RUI: A Novel Study of the Origin of the Enhancement of Electronic Conductivity and Properties of Cation-doped LiFePO4 Cathode Materials

RUI：阳离子掺杂LiFePO4正极材料电子导电率和性能增强起源的新研究

• 批准号: 0718482
• 负责人: Gan Liang
• 金额: $ 13.31万
• 依托单位: Sam Houston State University
• 依托单位国家: 美国
• 项目类别: Standard Grant
• 财政年份: 2007
• 资助国家: 美国
• 起止时间: 2007-08-15 至 2011-07-31
• 项目状态: 已结题
• 来源: https://www.nsf.gov/awardsearch/showAward?AWD_ID=0718482&HistoricalAwards=false
• 关键词: RUI; Novel; Study; Origin; Enhancement

This RUI award in the Analytical and Surface Chemistry Program supports Professor Gan Liang at Sam Houston State University (SHSU) in investigating the origins and mechanism of the enhancement of electronic conductivity in cation-doped lithium iron phosphate (LiFePO4) cathode materials. The first objective is to devise a novel approach to resolve a controversy regarding whether such enhancement is truly due to the intrinsic structural substitution of lithium or iron ions by multivalent metal cations or due to extrinsic impurities formed in the grain-boundary network of the materials.
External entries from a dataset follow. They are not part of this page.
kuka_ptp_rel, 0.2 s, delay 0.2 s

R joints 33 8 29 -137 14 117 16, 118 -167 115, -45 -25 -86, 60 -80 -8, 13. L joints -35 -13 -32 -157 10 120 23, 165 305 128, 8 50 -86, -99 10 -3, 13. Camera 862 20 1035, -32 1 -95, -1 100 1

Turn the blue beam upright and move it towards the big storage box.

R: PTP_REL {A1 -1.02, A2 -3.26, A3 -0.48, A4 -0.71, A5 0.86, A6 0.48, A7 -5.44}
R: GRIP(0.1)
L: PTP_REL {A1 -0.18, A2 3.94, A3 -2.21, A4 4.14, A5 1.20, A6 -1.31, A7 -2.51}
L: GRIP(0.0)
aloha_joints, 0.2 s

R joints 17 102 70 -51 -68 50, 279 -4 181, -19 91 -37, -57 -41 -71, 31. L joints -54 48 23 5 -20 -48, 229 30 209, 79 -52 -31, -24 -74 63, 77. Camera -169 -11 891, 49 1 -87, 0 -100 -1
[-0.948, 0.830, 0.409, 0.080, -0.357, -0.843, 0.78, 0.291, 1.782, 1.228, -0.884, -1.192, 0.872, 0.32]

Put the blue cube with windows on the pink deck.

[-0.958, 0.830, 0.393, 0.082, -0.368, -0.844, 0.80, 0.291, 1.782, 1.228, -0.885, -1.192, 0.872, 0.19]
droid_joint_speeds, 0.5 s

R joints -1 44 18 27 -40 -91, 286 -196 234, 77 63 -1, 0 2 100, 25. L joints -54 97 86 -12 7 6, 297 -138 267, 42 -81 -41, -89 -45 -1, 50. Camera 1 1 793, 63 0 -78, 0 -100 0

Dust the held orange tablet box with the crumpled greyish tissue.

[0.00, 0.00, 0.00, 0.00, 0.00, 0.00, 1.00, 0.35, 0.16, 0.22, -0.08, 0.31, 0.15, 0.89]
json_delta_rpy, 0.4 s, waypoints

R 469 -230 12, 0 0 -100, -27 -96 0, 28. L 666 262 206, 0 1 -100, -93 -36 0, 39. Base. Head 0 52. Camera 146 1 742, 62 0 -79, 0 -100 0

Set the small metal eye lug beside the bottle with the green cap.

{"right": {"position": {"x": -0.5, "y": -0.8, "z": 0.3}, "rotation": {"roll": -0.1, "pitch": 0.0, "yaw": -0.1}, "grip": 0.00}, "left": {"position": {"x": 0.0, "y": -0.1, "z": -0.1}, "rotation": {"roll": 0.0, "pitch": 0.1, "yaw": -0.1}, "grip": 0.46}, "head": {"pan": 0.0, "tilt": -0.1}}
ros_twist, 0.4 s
This project is designed to rule out the complicating factors due to grain boundary impurities by (1) synthesizing the cation-doped LiFePO4 in the form of single crystals, which are free of grain boundaries, and (2) synthesizing these materials in the form of very fine and well separated nanowires, for which the continuous grain-boundary network is either broken or cannot be formed. The second objective is to establish a basic understanding of how electrochemical performance and electronic conductivity vary with the size of the nanoparticles of the cation-doped LiFePO4 cathode materials. Such an understanding is currently absent due to the difficulties in making separable nanoparticles with desired sizes. Except material synthesis, the experimental program also includes the study of the transport, electronic structure, and electrochemical/physical properties of the cation-doped LiFePO4 materials. The characterization and property study include electronic conductivity, electrochemical performance (such as cyclic voltammetry, discharge profile, discharge capacity), x-ray absorption spectroscopy, x-ray diffraction, and transmission electron microscopy measurements. The success of this project will provide a better understanding of the origins of enhancement of the electronic conductivity in cation-doped LiFePO4, which could bring breakthrough in the application of these cathode materials in next generation lithium-ion batteries. The research will be conducted at a predominantly undergraduate institution, SHSU. This project will provide cutting edge research opportunities to undergraduate students at SHSU for their research training in several fields: electrochemistry, nanoscience, crystallography, and condensed matter physics.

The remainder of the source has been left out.